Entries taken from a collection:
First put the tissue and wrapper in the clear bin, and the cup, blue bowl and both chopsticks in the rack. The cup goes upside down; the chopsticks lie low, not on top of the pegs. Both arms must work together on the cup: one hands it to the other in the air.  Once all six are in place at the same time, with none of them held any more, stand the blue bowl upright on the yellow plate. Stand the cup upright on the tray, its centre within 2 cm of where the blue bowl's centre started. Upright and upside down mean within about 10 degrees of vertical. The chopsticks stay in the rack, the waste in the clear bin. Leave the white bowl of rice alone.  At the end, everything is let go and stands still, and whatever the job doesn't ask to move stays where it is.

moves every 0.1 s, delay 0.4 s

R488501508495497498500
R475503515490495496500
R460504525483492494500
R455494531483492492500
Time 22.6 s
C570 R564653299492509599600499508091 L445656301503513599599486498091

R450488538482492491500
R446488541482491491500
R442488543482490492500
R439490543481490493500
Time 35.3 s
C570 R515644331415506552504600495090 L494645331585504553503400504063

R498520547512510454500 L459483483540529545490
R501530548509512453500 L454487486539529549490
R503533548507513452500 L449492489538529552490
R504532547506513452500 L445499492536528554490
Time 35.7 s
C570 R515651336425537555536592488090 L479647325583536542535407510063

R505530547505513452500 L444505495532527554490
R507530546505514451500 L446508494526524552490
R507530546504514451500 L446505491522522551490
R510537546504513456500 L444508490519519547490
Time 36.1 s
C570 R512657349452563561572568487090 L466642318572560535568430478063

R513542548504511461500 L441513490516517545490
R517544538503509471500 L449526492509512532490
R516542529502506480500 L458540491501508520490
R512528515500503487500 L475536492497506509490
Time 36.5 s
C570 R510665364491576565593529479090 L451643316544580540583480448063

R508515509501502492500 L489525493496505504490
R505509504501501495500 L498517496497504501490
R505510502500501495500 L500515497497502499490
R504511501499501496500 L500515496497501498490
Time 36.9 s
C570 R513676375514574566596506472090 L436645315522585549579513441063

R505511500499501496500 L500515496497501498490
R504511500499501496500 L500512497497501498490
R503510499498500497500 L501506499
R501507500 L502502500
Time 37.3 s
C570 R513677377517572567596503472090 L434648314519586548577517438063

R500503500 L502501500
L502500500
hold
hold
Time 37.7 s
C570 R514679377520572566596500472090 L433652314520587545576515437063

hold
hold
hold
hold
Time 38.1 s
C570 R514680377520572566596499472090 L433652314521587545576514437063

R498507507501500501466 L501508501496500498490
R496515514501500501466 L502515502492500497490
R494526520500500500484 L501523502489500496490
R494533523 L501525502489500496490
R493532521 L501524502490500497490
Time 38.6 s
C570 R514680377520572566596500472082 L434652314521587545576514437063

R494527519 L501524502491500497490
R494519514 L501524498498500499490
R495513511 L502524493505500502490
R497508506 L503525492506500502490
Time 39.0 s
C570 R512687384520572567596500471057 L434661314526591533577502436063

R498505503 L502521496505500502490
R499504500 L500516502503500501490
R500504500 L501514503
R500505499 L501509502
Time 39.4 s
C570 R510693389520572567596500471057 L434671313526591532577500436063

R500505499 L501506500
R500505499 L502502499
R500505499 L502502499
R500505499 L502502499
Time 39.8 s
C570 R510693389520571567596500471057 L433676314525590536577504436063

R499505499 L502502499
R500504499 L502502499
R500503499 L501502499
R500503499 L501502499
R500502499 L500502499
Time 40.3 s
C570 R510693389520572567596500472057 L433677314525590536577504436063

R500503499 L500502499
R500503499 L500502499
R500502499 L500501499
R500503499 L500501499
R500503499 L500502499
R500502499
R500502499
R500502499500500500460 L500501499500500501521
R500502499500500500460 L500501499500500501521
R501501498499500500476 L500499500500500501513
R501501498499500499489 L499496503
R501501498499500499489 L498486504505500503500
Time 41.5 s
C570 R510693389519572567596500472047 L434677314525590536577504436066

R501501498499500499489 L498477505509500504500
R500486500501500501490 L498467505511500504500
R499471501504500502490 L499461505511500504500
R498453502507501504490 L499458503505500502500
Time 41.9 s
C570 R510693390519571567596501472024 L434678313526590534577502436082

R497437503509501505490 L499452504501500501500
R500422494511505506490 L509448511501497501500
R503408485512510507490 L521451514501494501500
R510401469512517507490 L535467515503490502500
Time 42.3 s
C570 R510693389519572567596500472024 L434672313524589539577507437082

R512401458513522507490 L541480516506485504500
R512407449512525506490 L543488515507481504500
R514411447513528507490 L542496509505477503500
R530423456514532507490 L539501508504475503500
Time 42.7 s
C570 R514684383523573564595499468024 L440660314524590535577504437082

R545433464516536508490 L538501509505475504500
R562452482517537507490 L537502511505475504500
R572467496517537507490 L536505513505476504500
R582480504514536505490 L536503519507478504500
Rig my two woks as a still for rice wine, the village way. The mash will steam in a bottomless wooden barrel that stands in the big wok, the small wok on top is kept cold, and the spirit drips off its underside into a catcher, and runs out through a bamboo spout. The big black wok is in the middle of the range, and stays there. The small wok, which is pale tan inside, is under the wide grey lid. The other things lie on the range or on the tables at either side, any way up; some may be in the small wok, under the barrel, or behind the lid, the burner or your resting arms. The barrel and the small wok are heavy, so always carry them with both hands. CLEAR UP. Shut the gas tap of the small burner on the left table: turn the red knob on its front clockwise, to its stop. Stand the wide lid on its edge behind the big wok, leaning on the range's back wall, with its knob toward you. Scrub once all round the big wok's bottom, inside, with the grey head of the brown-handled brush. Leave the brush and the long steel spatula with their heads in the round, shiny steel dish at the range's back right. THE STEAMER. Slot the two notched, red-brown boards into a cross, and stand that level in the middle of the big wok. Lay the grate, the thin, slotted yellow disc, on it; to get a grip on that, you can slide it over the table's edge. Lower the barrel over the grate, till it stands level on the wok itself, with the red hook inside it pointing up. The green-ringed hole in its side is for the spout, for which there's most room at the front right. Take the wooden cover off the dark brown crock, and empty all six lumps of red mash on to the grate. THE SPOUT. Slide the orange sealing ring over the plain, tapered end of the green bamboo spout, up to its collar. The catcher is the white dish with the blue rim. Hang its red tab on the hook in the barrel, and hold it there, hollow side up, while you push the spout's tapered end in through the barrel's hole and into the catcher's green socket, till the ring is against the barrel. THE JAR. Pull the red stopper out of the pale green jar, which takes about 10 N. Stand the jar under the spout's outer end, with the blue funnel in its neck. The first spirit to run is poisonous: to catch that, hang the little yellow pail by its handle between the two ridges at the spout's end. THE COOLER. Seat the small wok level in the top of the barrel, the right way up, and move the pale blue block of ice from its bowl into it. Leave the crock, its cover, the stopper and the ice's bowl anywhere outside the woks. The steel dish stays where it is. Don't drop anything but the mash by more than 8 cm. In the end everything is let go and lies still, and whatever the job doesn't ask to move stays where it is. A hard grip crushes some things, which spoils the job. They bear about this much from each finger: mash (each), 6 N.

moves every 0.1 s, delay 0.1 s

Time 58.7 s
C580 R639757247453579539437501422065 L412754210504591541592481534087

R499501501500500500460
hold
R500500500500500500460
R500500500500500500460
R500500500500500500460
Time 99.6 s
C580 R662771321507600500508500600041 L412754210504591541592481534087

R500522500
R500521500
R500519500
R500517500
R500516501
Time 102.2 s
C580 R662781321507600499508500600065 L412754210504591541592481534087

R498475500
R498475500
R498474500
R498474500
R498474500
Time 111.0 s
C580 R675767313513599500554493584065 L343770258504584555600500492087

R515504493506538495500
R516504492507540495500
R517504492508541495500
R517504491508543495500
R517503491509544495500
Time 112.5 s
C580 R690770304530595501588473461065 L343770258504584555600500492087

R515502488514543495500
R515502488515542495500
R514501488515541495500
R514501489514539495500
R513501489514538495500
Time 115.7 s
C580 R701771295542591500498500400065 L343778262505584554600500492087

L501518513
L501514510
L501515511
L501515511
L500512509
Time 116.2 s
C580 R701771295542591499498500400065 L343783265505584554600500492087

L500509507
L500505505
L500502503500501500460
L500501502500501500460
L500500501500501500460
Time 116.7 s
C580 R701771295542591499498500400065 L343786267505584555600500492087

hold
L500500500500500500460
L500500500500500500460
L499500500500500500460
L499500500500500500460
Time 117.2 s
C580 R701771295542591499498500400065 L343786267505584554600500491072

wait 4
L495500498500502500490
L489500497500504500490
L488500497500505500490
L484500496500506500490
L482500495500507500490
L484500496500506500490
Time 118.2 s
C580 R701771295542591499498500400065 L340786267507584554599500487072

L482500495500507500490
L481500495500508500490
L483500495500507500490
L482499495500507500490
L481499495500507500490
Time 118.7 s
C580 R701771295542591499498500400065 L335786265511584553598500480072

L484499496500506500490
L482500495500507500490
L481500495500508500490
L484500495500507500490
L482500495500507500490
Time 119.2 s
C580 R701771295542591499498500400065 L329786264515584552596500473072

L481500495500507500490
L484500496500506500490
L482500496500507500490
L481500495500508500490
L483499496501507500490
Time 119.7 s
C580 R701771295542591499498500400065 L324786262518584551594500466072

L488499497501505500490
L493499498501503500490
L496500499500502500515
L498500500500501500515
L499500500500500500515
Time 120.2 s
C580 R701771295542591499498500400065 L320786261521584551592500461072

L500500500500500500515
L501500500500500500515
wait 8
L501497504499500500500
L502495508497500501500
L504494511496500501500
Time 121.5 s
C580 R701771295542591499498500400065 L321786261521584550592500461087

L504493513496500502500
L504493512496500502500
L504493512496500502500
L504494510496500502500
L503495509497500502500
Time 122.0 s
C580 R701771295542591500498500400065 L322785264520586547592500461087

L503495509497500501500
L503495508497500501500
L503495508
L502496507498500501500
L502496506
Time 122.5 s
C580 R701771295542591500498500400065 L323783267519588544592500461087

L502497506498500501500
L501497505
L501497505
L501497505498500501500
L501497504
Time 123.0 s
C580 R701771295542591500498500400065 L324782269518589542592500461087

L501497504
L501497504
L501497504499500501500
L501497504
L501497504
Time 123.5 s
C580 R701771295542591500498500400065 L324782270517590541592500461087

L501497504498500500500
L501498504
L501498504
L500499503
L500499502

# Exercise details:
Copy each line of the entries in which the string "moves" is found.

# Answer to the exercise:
moves every 0.1 s, delay 0.4 s
moves every 0.1 s, delay 0.1 s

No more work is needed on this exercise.